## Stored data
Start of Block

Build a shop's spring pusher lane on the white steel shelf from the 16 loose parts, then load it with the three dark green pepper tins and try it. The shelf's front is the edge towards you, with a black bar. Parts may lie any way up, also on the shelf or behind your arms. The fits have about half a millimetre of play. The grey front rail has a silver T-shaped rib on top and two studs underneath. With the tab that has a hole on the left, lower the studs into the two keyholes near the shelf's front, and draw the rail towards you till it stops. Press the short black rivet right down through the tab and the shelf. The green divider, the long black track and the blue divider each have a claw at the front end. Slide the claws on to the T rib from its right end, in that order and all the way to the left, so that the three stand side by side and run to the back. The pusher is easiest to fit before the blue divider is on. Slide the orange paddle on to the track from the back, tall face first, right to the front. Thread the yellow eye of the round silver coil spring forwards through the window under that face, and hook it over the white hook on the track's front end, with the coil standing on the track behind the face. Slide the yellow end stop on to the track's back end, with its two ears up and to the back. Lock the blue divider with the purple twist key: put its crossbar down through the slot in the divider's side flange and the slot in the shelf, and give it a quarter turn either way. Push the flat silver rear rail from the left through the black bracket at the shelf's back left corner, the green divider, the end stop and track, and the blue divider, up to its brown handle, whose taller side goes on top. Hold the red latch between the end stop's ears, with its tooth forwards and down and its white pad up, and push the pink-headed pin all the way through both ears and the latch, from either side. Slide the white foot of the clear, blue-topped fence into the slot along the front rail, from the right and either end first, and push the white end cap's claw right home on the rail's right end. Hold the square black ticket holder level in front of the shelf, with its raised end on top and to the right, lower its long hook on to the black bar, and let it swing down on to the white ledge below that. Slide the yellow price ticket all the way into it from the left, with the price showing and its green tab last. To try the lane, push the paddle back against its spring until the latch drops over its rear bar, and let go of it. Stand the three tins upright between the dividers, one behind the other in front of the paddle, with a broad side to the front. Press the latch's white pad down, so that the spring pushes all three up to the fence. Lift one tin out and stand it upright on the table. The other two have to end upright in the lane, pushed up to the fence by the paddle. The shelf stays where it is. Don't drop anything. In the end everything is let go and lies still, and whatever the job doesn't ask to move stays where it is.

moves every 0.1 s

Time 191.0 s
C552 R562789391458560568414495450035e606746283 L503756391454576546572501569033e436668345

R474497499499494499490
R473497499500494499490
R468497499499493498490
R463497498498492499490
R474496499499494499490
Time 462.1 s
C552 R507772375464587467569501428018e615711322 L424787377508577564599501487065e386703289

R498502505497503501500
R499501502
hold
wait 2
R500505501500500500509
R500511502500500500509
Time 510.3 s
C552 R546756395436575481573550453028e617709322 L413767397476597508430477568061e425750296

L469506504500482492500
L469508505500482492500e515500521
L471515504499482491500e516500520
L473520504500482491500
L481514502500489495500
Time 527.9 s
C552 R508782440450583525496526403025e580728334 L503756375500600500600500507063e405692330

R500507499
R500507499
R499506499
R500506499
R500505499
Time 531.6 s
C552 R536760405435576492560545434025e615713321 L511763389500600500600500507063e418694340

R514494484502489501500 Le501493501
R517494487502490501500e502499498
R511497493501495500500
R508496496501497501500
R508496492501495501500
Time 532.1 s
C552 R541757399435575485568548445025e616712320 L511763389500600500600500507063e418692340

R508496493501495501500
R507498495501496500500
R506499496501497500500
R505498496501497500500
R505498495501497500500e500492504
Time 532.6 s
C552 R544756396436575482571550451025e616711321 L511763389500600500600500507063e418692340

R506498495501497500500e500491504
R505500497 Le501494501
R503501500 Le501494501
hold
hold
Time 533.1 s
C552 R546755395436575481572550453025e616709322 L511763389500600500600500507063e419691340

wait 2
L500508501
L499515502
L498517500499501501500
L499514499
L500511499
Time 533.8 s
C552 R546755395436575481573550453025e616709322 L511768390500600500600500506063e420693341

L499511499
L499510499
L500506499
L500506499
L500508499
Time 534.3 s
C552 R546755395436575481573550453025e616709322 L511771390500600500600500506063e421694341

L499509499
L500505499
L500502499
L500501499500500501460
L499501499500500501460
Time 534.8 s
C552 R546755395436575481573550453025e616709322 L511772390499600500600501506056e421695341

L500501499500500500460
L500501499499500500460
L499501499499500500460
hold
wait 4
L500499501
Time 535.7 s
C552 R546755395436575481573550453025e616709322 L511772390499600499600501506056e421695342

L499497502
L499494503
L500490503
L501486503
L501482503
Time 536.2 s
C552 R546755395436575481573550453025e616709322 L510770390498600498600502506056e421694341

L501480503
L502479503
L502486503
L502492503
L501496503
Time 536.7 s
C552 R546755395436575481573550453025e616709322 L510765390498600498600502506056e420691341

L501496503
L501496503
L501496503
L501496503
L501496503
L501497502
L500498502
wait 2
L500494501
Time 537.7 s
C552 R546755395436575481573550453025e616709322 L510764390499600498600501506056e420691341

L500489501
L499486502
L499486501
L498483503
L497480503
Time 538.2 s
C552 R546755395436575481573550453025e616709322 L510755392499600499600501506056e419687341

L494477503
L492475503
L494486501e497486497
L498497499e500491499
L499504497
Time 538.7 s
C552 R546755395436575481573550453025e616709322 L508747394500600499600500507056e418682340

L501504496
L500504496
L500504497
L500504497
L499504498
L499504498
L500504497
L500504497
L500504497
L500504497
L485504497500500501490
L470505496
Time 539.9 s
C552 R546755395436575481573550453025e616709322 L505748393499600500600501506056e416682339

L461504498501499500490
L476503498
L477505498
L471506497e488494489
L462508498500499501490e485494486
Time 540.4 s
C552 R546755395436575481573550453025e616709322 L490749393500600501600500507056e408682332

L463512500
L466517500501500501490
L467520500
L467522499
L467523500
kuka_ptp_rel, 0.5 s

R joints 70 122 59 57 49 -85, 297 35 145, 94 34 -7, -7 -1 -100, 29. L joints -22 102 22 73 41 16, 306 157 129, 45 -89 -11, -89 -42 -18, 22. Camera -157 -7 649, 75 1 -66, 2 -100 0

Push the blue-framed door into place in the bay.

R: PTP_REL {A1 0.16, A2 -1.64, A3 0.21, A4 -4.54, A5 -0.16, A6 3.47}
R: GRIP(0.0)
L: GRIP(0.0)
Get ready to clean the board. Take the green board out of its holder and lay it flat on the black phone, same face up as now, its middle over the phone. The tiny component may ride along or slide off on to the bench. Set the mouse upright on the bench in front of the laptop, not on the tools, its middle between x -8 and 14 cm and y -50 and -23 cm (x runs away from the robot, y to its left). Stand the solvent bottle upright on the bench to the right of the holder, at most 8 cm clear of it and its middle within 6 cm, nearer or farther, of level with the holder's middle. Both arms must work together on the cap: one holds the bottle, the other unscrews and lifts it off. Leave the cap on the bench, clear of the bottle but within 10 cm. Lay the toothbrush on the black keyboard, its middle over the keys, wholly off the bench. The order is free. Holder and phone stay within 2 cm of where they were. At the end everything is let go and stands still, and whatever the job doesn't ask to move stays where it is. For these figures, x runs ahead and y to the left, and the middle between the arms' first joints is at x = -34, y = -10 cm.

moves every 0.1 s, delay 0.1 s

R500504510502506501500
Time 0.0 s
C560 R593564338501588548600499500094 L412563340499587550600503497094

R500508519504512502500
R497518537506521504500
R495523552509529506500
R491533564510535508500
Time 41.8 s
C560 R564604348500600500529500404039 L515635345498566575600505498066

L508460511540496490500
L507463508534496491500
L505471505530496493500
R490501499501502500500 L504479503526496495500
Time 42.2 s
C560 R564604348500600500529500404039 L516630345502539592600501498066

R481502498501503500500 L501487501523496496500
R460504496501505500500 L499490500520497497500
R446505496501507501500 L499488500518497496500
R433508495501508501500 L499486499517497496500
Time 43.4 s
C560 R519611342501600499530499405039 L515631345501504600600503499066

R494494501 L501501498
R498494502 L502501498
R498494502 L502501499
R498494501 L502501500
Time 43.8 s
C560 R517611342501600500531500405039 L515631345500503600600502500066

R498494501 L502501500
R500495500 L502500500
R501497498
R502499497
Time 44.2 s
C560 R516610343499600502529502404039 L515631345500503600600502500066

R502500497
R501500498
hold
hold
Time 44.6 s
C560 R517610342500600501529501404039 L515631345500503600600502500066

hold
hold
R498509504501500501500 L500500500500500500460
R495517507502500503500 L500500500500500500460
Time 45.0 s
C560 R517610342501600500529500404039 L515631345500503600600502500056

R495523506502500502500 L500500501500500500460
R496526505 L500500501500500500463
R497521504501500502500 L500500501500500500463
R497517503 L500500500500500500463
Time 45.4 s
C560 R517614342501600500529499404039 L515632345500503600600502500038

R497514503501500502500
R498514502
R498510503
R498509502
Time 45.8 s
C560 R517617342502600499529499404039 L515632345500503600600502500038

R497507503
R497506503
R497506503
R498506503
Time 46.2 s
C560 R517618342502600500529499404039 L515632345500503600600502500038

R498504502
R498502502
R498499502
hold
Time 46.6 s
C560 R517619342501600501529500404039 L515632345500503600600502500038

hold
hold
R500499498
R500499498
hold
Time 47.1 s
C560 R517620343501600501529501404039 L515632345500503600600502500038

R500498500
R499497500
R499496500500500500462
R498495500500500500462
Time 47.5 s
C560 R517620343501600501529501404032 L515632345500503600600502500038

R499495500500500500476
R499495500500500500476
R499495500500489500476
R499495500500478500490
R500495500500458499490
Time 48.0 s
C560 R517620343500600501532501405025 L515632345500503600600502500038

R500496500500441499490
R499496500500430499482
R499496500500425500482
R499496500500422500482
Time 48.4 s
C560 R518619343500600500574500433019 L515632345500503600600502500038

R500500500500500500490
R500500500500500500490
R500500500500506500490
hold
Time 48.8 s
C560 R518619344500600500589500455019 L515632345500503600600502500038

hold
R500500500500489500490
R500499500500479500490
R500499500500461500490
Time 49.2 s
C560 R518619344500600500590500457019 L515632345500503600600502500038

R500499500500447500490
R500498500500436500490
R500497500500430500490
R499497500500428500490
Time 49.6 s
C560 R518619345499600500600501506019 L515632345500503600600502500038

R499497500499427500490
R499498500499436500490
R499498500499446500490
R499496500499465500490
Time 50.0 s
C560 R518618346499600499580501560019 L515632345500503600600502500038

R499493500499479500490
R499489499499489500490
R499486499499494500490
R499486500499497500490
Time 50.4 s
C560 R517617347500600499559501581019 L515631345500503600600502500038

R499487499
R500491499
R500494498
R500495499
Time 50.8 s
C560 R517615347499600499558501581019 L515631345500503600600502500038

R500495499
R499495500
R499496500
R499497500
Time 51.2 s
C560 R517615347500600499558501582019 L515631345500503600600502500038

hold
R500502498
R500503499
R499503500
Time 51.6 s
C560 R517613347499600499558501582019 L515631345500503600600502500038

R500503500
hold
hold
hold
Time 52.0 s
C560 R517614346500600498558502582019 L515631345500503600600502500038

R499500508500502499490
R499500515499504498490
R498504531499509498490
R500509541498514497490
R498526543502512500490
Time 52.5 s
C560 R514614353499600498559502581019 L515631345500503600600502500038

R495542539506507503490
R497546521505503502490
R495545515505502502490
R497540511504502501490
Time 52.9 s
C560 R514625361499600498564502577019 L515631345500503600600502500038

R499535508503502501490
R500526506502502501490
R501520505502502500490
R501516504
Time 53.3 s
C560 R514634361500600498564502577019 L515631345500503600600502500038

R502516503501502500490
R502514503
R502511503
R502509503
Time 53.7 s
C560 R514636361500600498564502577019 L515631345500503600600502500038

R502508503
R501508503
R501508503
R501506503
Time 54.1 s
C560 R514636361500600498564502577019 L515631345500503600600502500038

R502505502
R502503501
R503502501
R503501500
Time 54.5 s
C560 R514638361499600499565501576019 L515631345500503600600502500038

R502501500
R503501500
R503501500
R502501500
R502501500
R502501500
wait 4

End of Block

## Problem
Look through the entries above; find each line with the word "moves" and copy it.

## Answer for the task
moves every 0.1 s
moves every 0.1 s, delay 0.1 s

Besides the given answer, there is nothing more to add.